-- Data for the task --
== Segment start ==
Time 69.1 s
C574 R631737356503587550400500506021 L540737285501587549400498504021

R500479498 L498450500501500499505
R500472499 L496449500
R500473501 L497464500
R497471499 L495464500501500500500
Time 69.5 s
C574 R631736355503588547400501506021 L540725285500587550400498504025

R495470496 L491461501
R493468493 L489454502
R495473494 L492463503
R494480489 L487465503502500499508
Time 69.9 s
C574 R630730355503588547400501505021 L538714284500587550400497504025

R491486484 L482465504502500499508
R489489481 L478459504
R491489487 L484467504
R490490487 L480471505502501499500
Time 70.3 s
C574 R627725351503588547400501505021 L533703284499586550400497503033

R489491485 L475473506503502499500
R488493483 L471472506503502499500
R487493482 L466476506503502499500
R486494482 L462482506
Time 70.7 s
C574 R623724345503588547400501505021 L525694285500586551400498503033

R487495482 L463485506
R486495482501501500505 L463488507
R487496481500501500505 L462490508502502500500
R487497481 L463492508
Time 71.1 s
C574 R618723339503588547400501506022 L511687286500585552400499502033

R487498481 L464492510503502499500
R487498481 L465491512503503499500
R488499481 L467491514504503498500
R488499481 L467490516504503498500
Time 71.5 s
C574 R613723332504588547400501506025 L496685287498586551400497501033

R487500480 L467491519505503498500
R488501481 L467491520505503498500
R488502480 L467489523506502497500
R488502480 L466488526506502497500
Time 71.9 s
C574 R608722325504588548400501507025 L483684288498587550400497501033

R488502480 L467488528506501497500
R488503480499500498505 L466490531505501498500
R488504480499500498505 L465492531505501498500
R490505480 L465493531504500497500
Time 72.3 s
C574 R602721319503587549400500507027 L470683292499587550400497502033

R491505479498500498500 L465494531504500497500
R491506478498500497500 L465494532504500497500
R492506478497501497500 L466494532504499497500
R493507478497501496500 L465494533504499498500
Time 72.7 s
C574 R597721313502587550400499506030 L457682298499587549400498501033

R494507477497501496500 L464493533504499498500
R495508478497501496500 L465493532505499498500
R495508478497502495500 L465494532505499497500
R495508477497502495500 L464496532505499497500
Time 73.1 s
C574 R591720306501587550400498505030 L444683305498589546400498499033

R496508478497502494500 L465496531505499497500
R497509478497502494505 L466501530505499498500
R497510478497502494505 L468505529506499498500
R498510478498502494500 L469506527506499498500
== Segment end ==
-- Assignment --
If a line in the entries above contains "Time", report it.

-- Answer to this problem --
Time 69.1 s
Time 69.5 s
Time 69.9 s
Time 70.3 s
Time 70.7 s
Time 71.1 s
Time 71.5 s
Time 71.9 s
Time 72.3 s
Time 72.7 s
Time 73.1 s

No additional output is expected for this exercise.